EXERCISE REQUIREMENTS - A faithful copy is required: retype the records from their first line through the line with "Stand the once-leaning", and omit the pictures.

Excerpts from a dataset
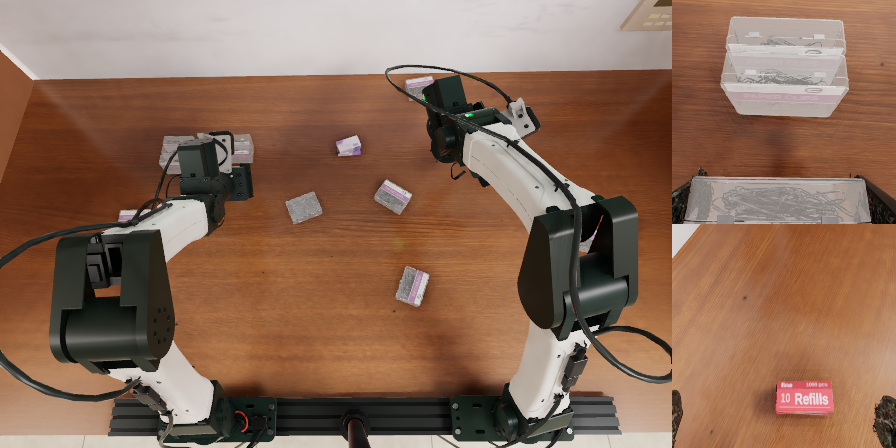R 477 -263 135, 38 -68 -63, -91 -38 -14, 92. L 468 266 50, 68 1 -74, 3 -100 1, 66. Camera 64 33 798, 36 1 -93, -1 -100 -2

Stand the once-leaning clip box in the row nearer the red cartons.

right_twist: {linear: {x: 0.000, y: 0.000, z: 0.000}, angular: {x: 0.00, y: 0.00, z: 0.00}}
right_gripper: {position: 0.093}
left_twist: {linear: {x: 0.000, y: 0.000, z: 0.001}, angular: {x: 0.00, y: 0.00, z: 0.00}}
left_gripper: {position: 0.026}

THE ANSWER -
R 477 -263 135, 38 -68 -63, -91 -38 -14, 92. L 468 266 50, 68 1 -74, 3 -100 1, 66. Camera 64 33 798, 36 1 -93, -1 -100 -2

Stand the once-leaning clip box in the row nearer the red cartons.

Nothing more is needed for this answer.